- Born: Holly Michelle King Hollywood, Los Angeles, California, U.S.
- Occupations: Actress, model, television personality, professional wrestling manager
- Years active: 2001–present
- Professional wrestling career
- Ring name(s): Kitty, the Beautiful Brenda
- Debut: 2013

= Holly Meowy =

American actress

Holly Michelle Meowy is an American actress, TV personality, model, and professional wrestling manager. She is best known for her work as the Beautiful Brenda on Lucha Underground.

==TV and film==
Meowy appeared in various low-budget films, such as Survivor: Los Angeles the Ultimate Parody (2001), Vampire Survivor (2002), I Love Your Work (2003), and Beat Boys Beat Girls (2003).

Meowy appeared as a contestant/Houseguest on the fifth season of CBS's Big Brother US in 2004. She was evicted in Week 3.

Meowy also appeared on the reality based television show, MTV's Fear. Accompanied by four other contestants (including future America's Next Top Model runner up Mercedes Scelba-Shorte), Meowy was brought to Hopkins Military Academy which has been reported to be haunted. Over the course of the program Meowy and the other contestants were directed to do a series of dares. Meowy was one of three contestants that won $5000 for lasting the whole two nights and completing all six dares.

Meowy is also known for being "Gear Girl" on the National Lampoon Networks TV series Gamers. The weekly show discusses various aspects of video gaming. She's also done guest appearances on TV shows, such as Nip/Tuck on FX, NBC's Las Vegas, CBS's Two and a Half Men.

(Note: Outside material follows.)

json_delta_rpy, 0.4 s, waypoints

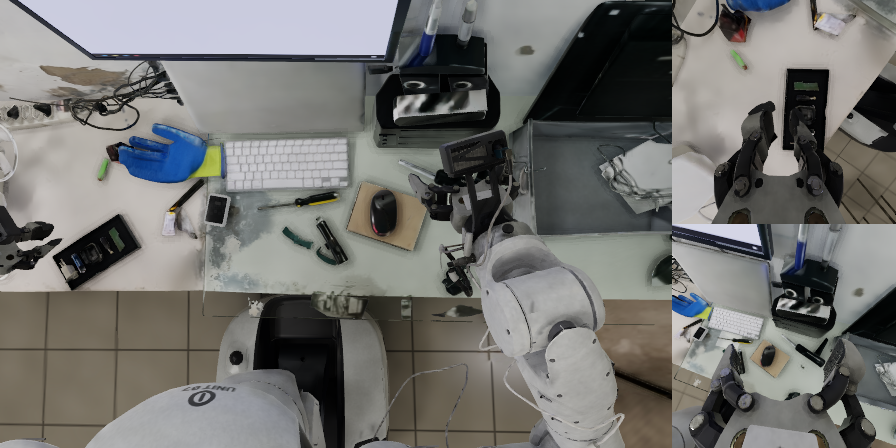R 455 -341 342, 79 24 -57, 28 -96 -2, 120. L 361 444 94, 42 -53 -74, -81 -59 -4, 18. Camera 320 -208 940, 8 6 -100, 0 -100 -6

==Professional wrestling==
Meowy stepped into the world of professional wrestling in 2013 after being cast for the relaunch of the Women of Wrestling series. Her character was named Kitty, and she was paired with the returning Lana Star as her personal assistant. She accompanied Lana during her matches for season 2 and 3 of the program.

In 2016, Meowy appeared on season 2 of Lucha Underground as the Beautiful Brenda and was the valet of Famous B. She accompanied him as they both managed the likes of Mascarita Sagrada and Dr. Wagner Jr. She reprised her role for season 3, once again managing Famous B and Wagner Jr.

During the Cuerto Cup Tournament her arm along with Famous B was broken by Pentagon Dark who defeated Texano in Round 3 of the tournament.

In season 4, she started to manage Big Bad Steve.